DANVERSE — Robert Vandenbulcke told a Salem District Court jury on Tuesday that the three Essex Tech students who accused him of inappropriate physical contact with them were either lying or deceiving themselves.
Asked specifically if he had twice touched the front of a student’s pants, on his genitals, with the back of his hand, Vandenbulcke, 65, conceded: “It’s possible,” but said he had no recollection of any physical contact with the then 16-year-old boy.
But he was adamant that if it happened it was an accident in a school kitchen in Danvers, where, he said (and the boy later disputed), a trolley was partially blocking the area near the stove where he and the teenager were standing.
“At any time, did you ever intentionally touch (the student’s) penis?” asked defense attorney Gerard LaFlamme.
“No, I didn’t,” Vandenbulcke replied.
Hours later, the jury of four men and two women agreed, finding Vandenbulcke, 65, of Salisbury, not guilty of two counts of indecent assault and assault on the boy.
LaFlamme, Vandenbulcke’s attorney, said the speed with which the jury reached its verdict – just over half an hour after deliberating – “says a lot about the charges and the evidence. I think they made the right choice.”
Vandenbulcke was not charged in connection with the charges of three other students, two of whom testified that he touched their bottoms.
As the jury delivered the verdict shortly after 4:30 p.m., the former student clutched the back of the bench in front of him, and appeared visibly upset, his face flushed. He and his parents left the courtroom.
But even with Judge Randy Chapman warning the jurors, they could only consider the testimony of other students in deciding whether they thought the contact with the boy was intentional or accidental, the prior charges – and the fact that the school did not report them to the police until after the boy made the report – was a central theme of the district attorney’s case.
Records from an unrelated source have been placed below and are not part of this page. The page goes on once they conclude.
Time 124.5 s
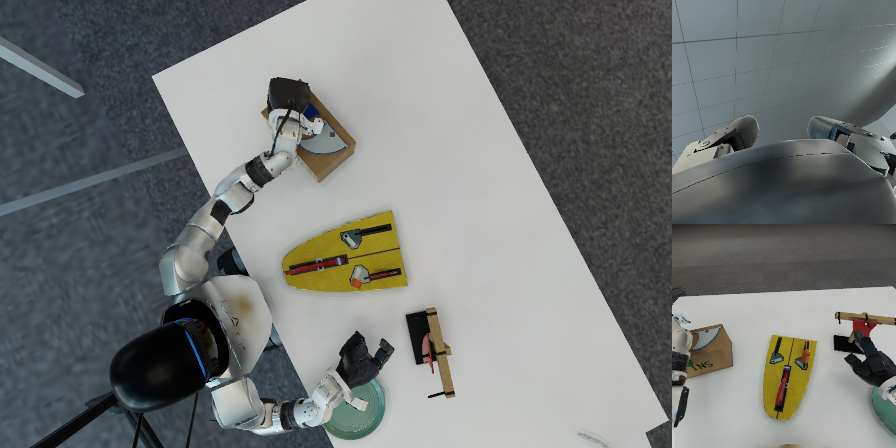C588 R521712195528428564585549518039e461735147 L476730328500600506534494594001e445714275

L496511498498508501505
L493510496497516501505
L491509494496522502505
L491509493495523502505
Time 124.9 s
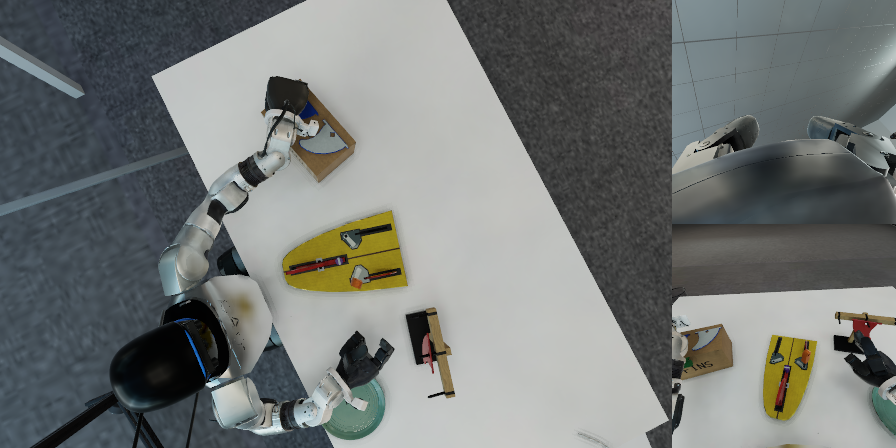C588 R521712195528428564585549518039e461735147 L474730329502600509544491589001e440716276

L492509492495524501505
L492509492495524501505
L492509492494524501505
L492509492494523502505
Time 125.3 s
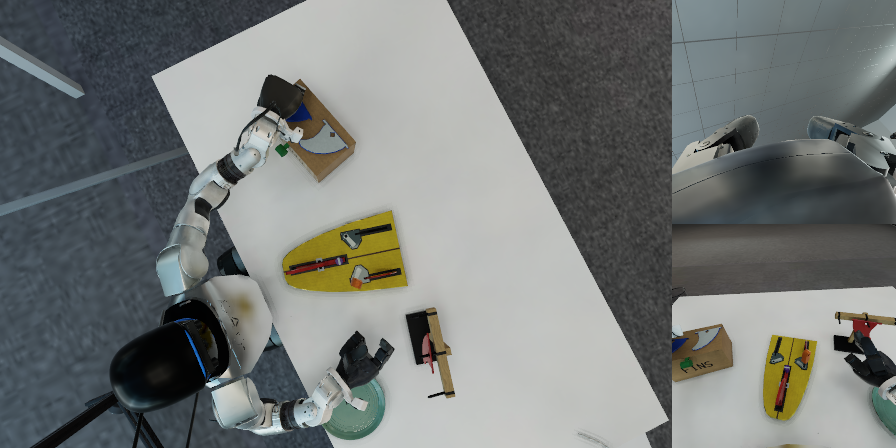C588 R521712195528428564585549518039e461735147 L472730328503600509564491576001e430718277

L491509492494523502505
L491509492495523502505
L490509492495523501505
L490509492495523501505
Prosecutor Gabrielle Foote repeatedly pressed a defense witness, Vandenbulcke’s former supervisor, Don Ducharme, about his failure to take notes of his interviews with the students or to inform the police or the agent of the school resources.
It was only after the boy’s father called the police that the school disclosed the other students’ complaints – and they had set up meetings between Vandenbulcke and the students to ‘talk about it’.
But Chapman warned jurors to only consider what allegedly happened between the boy and Vandenbulcke on November 12, 2019.
Vandenbulcke, a former chef, restaurateur and instructor, called that day “the worst day of my life” at least twice while on the witness stand in his own defense.
Later, in his closing argument before the jury, LaFlamme argued that the boy’s account made no sense.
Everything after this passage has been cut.